Mayor Kirk Caldwell stood in the broiling sun outside Honolulu Hale on Friday alongside Honolulu Fire Department Chief Manuel Neves to proclaim Honolulu Fire Prevention Week, starting Sunday through Oct. 11.
Caldwell remembered his “most horrific days as mayor was the Marco Polo fire” of July 14, 2017, when a seven-alarm fire in the condominium high-rise caused four deaths and injured 13, including a firefighter.
“But today’s about preventing fires, so (firefighters) don’t have to put their lives at risk and people don’t die,” he said.
This year’s theme is “Serve Up Fire Safety in the Kitchen,” Caldwell said, recounting how “as a kid in Hilo I got up early to surprise my parents (with) breakfast in bed, and the bacon grease caught on fire.”
He put water on it, “and it flared up even more.”

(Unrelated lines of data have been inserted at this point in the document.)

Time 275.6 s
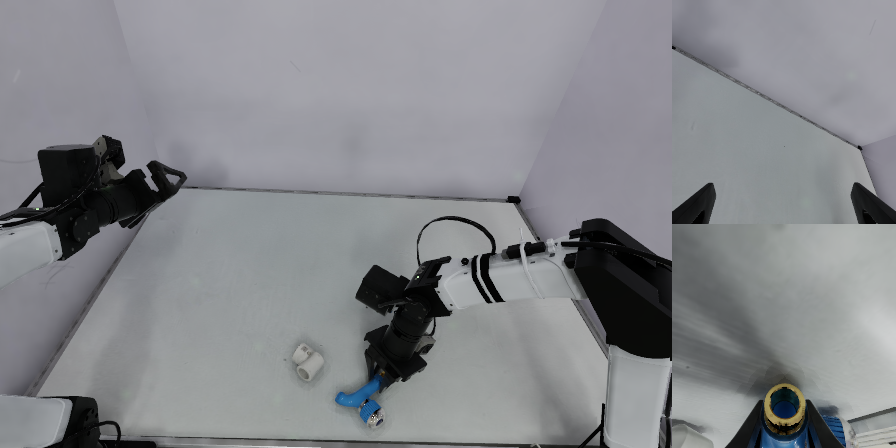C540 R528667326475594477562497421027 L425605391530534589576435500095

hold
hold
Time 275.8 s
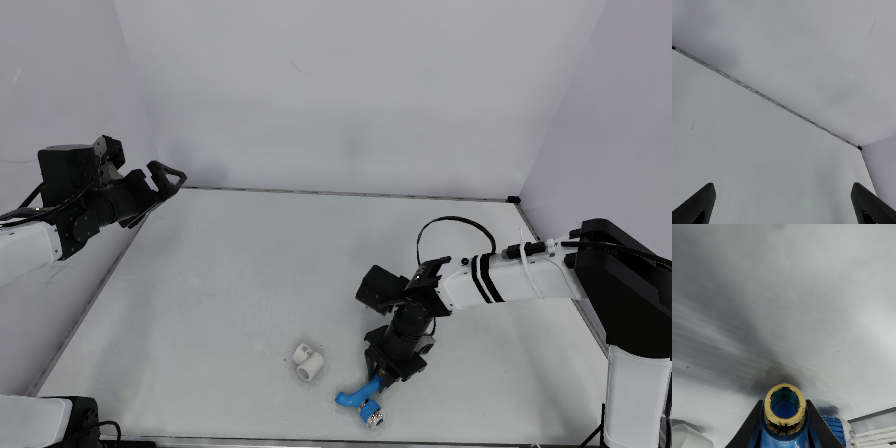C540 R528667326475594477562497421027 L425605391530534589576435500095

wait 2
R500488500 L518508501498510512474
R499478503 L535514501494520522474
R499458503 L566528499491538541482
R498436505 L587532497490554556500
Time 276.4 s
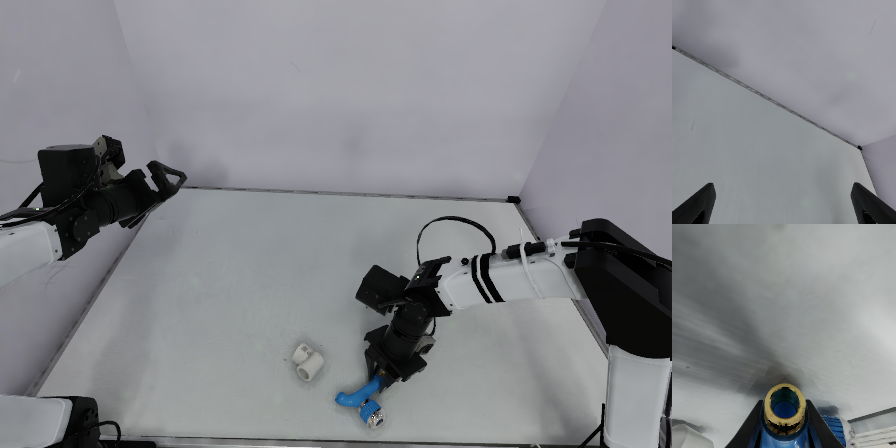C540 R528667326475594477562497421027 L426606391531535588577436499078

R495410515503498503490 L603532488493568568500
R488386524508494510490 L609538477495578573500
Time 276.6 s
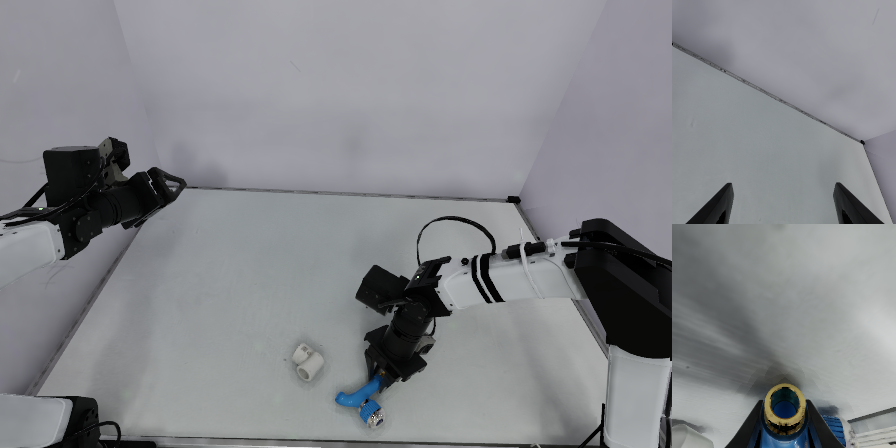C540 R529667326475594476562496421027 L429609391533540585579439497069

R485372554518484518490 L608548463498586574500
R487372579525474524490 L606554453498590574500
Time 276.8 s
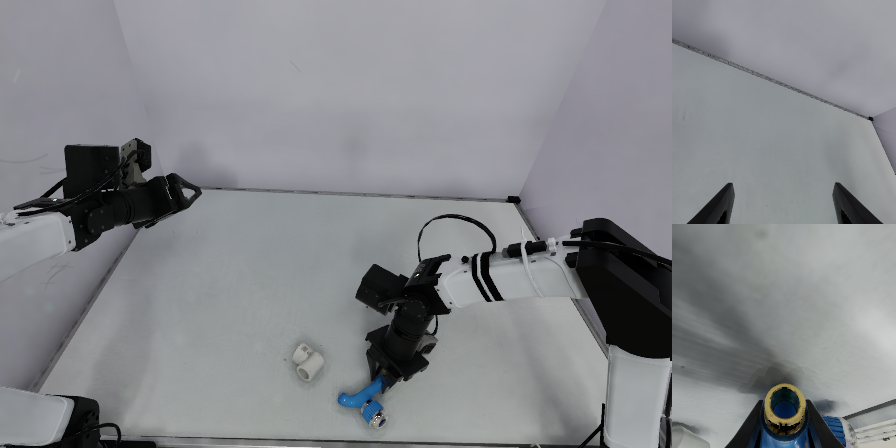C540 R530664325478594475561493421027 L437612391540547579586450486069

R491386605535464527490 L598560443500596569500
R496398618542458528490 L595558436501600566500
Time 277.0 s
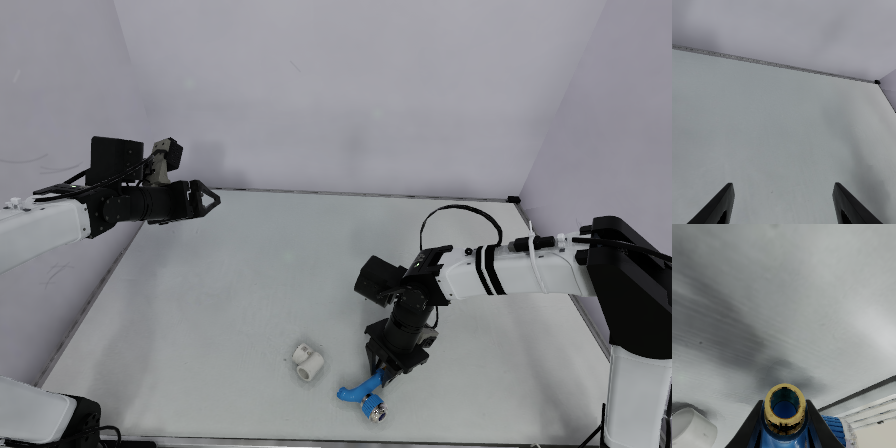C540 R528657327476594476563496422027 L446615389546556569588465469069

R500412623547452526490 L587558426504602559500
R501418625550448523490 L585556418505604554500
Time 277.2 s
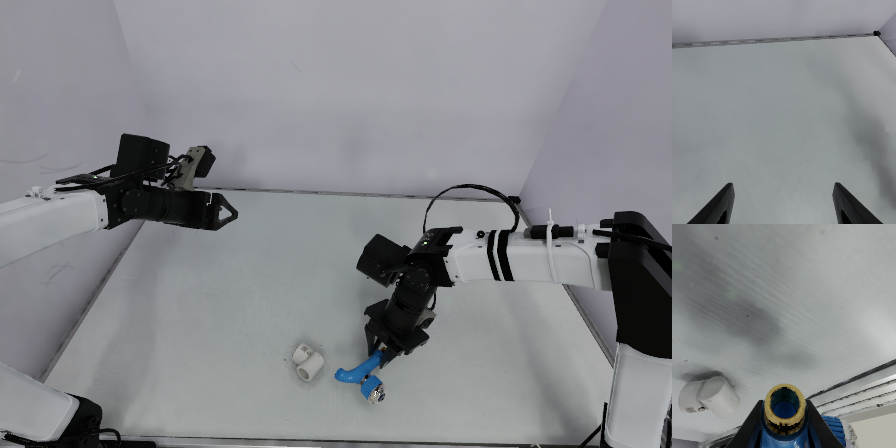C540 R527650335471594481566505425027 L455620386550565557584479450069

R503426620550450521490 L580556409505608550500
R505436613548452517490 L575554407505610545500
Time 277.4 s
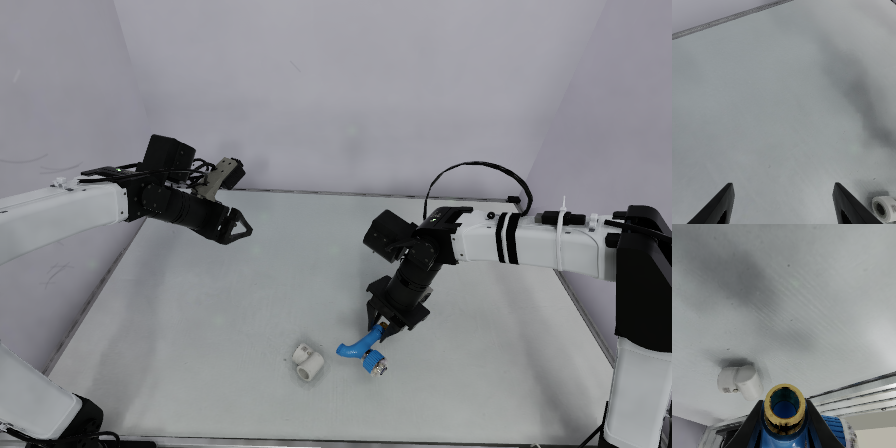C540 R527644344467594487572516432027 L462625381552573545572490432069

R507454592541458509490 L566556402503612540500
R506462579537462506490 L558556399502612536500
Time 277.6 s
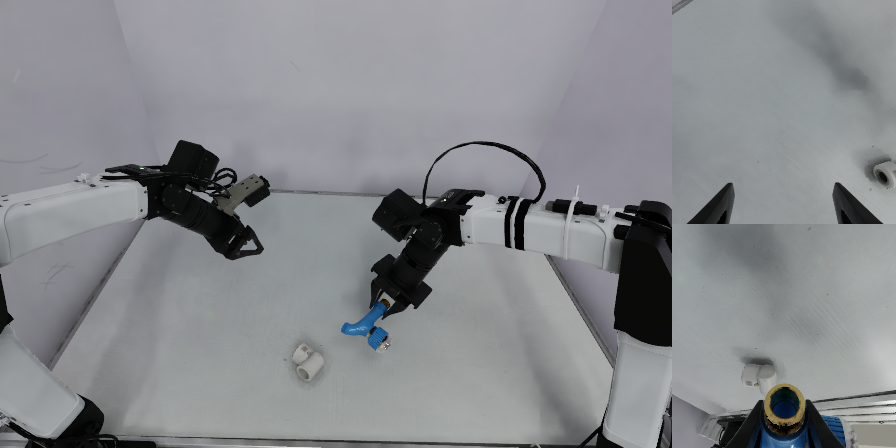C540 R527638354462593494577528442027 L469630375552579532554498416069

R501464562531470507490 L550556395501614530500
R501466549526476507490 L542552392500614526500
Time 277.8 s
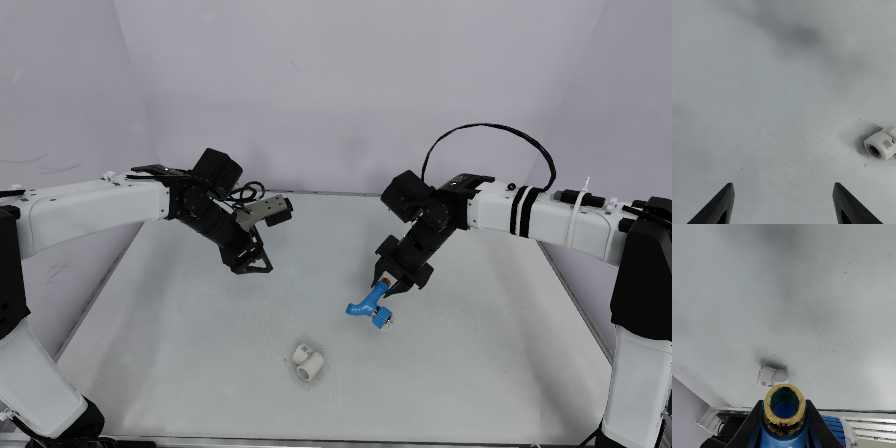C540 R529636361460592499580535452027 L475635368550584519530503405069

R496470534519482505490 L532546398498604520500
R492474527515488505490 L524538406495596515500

This illustrated “one of my pet peeves,” Neves said. “Children and pets should not be in the kitchen.”
Cooking is the leading cause of home fires in the U.S., Neves said, adding that U.S. fire departments responded to 361,500 home fires in 2019, resulting in 2,870 civilian deaths, according to the National Fire Protection Association.
In 2019, Honolulu firefighters responded to 171 kitchen fires. So far this year, they’ve been called for 100 kitchen fires, said HFD spokesman Capt. Jeffrey Roache.
This year’s theme was particularly timely, Neves said, because “with COVID, we have more people staying at home, cooking more often.”
Fire prevention tips
include:
>> Never leave cooking unattended.
>> Keep combustibles — oven mitts, wooden utensils, packaging, towels, curtains — at least 3 feet away from the stove.
>> If you are sleepy or drinking, do not cook.
>> Smother stove top fires, including grease fires, by sliding a lid over the pan and turning off the burner. This provides better control than if you try to clamp a cover on the pot, “as your hand may get hot and you might drop the lid,” Neves said.
>> For oven fires, turn off the heat and keep the door closed.
>> If you’re not sure the fire is completely extinguished, get outside, call 911, and stay out.
Time is of the essence, Roache emphasized in an
interview. “It’s a very tiny window of opportunity, between smelling something burning, or hearing a smoke alarm, or seeing it, ” he said.
“Even 30 seconds later, you could be walking into a room that’s fully involved already,” Roache said, “and in two minutes or less, that fire can go to flashover, with everything in the room spontaneously combusting, according to NFPA and underwriters’ tests.”